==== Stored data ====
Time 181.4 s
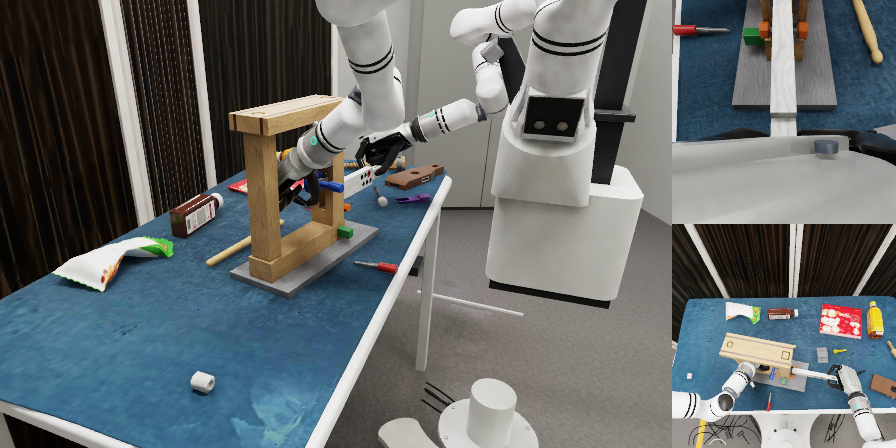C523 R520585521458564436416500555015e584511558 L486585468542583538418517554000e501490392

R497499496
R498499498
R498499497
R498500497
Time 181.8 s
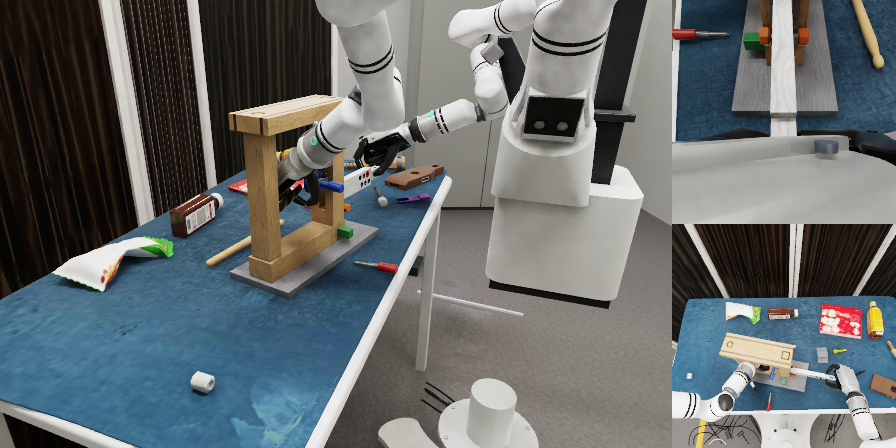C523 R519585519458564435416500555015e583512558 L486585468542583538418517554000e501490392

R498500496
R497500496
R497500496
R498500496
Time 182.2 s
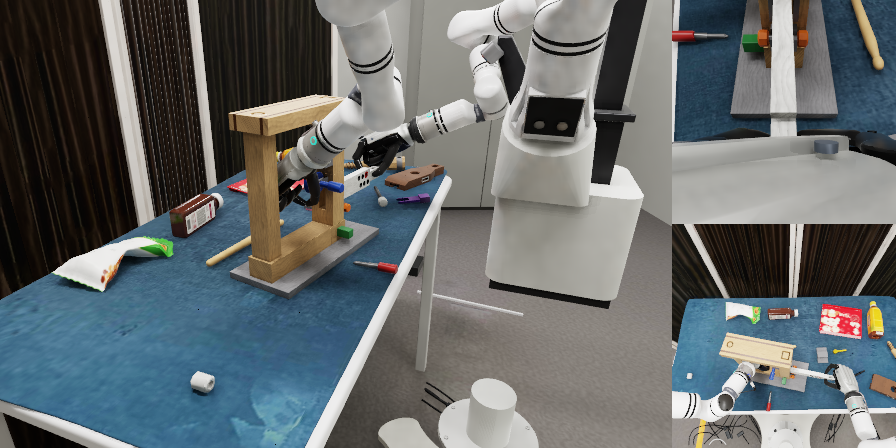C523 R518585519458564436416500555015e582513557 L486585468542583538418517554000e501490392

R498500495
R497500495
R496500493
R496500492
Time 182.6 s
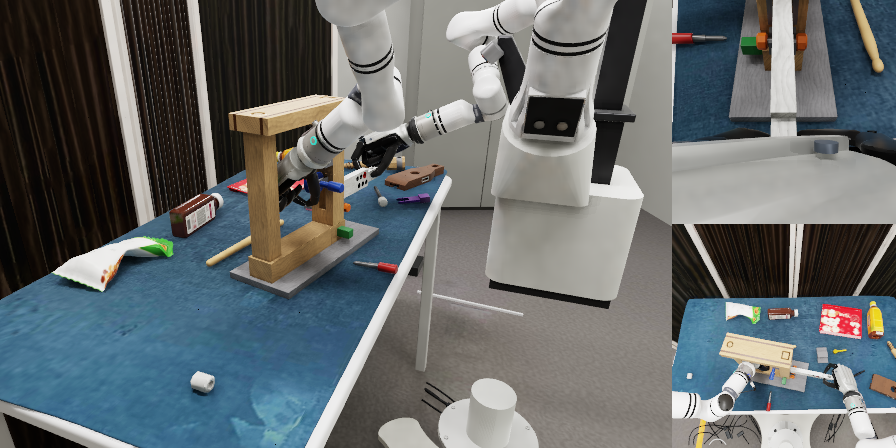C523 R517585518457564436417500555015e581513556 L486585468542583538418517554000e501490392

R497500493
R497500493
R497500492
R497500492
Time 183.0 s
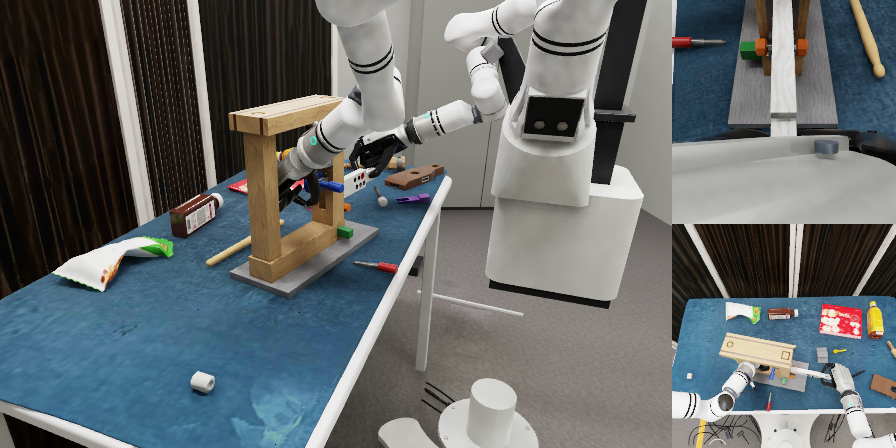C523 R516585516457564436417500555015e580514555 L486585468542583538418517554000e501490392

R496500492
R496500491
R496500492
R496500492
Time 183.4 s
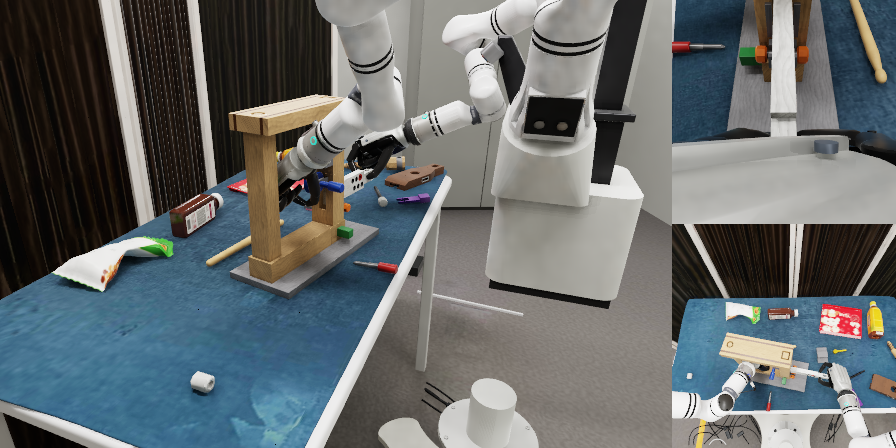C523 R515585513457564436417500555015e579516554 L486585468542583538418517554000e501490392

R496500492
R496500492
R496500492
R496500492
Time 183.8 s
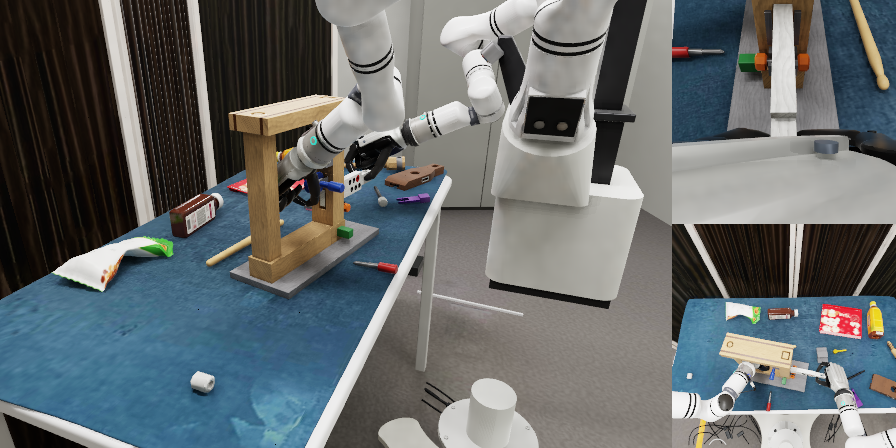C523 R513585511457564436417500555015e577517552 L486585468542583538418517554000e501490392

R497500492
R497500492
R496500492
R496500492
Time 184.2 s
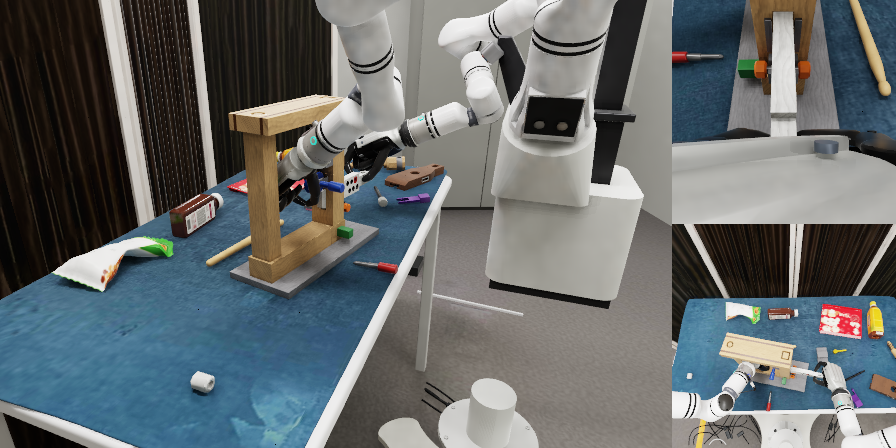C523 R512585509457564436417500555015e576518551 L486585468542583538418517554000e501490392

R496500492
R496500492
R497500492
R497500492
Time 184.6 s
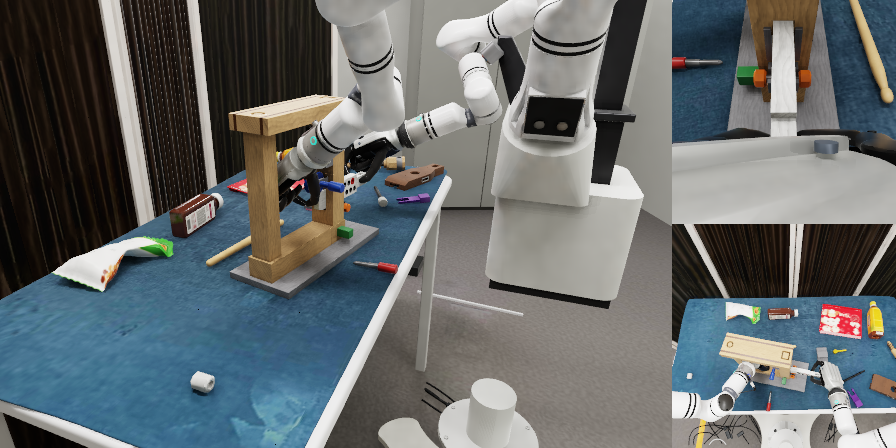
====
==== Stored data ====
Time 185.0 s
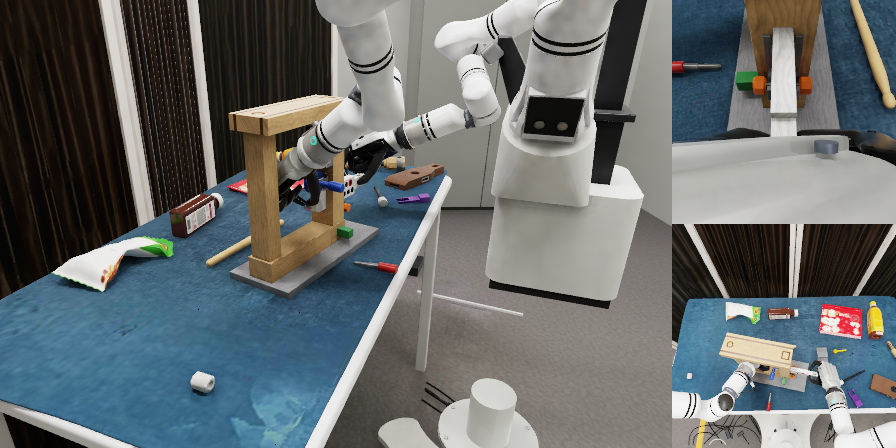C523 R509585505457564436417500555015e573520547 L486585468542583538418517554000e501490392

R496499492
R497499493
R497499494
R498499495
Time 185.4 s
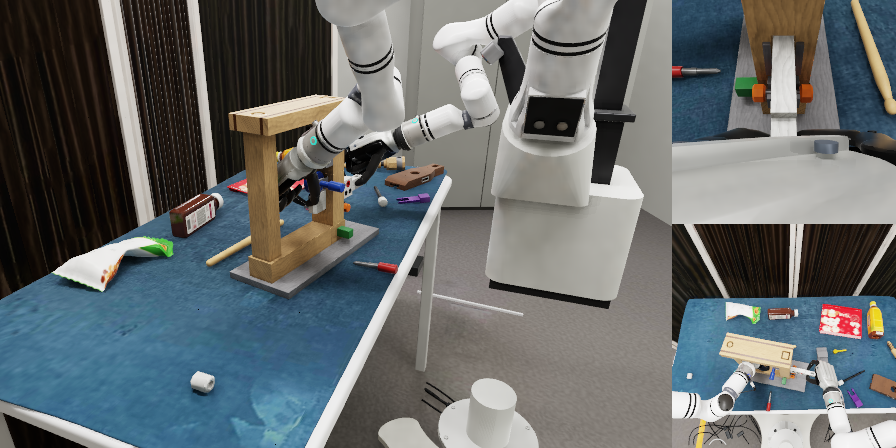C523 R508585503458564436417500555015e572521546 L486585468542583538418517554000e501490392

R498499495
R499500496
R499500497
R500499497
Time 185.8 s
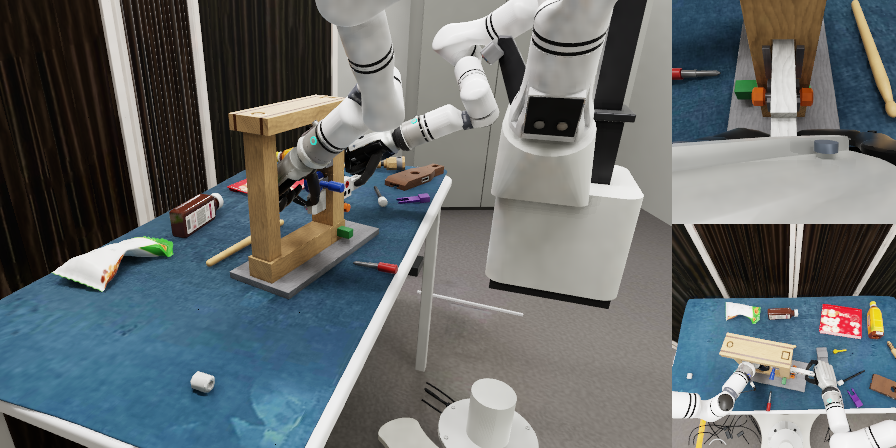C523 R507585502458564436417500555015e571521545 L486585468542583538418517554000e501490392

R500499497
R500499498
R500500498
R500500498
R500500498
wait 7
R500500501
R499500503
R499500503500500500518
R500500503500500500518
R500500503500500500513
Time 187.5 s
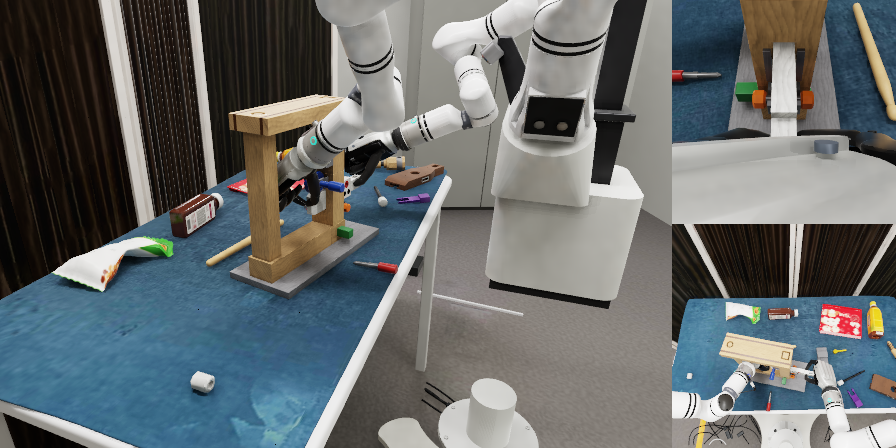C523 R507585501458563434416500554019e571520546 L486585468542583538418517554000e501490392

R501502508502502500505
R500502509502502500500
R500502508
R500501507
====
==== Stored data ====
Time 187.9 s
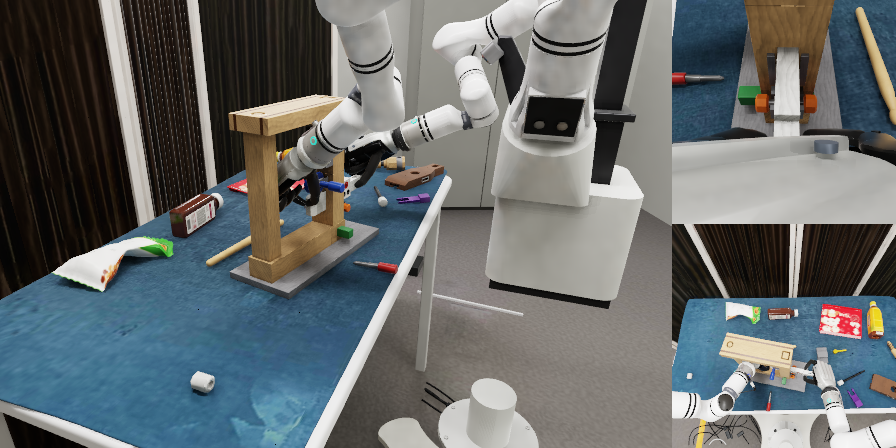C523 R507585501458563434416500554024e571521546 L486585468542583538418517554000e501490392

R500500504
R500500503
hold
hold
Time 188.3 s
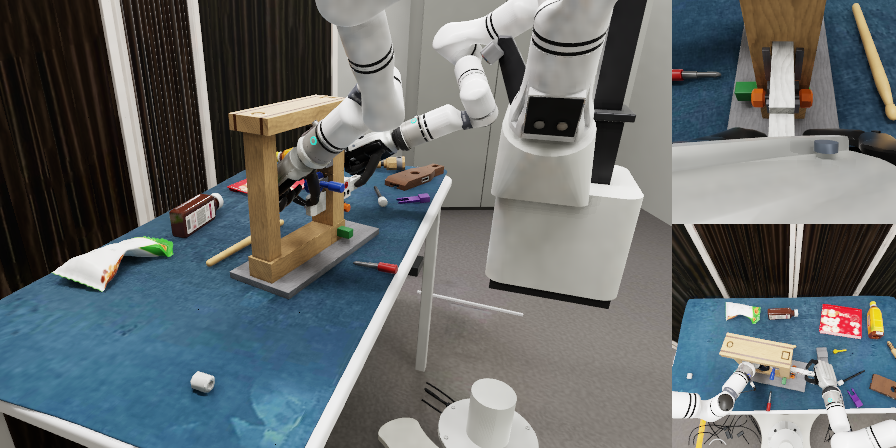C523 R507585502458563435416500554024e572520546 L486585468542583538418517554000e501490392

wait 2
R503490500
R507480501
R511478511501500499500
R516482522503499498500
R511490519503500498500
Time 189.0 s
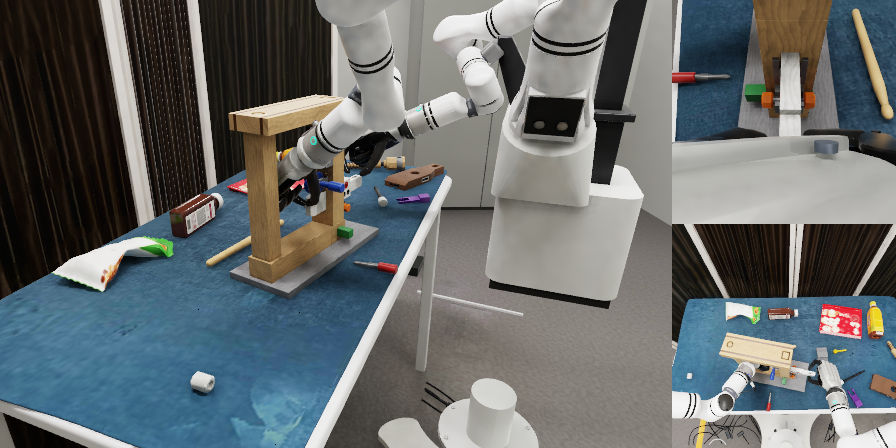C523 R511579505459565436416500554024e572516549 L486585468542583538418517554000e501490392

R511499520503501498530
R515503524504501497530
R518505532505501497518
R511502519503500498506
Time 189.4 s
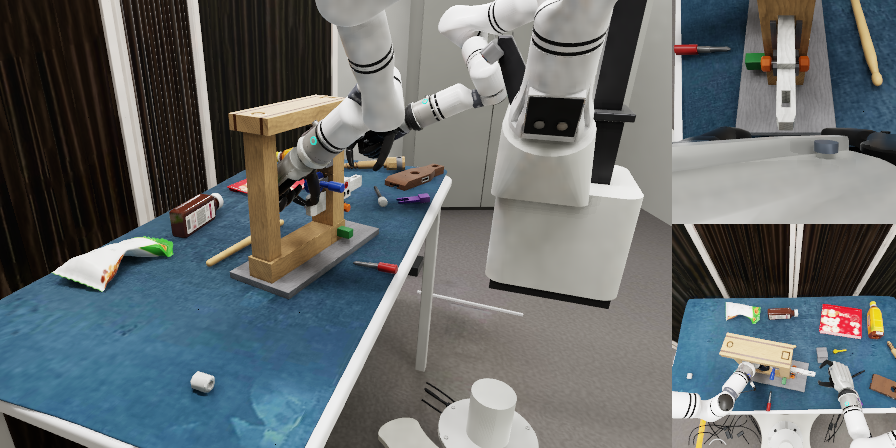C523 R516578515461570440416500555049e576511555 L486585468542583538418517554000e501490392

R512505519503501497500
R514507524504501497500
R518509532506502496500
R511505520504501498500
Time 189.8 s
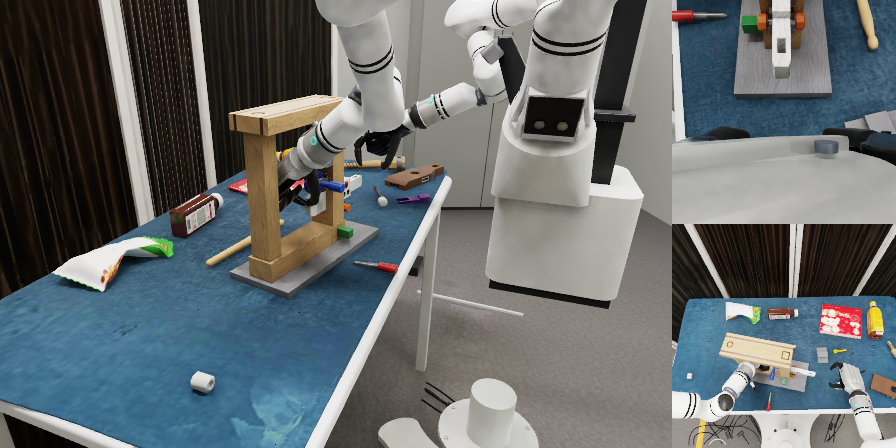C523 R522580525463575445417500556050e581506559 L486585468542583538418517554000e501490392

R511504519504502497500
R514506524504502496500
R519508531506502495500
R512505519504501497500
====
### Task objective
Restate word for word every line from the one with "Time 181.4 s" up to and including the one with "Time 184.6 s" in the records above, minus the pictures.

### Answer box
Time 181.4 s
C523 R520585521458564436416500555015e584511558 L486585468542583538418517554000e501490392

R497499496
R498499498
R498499497
R498500497
Time 181.8 s
C523 R519585519458564435416500555015e583512558 L486585468542583538418517554000e501490392

R498500496
R497500496
R497500496
R498500496
Time 182.2 s
C523 R518585519458564436416500555015e582513557 L486585468542583538418517554000e501490392

R498500495
R497500495
R496500493
R496500492
Time 182.6 s
C523 R517585518457564436417500555015e581513556 L486585468542583538418517554000e501490392

R497500493
R497500493
R497500492
R497500492
Time 183.0 s
C523 R516585516457564436417500555015e580514555 L486585468542583538418517554000e501490392

R496500492
R496500491
R496500492
R496500492
Time 183.4 s
C523 R515585513457564436417500555015e579516554 L486585468542583538418517554000e501490392

R496500492
R496500492
R496500492
R496500492
Time 183.8 s
C523 R513585511457564436417500555015e577517552 L486585468542583538418517554000e501490392

R497500492
R497500492
R496500492
R496500492
Time 184.2 s
C523 R512585509457564436417500555015e576518551 L486585468542583538418517554000e501490392

R496500492
R496500492
R497500492
R497500492
Time 184.6 s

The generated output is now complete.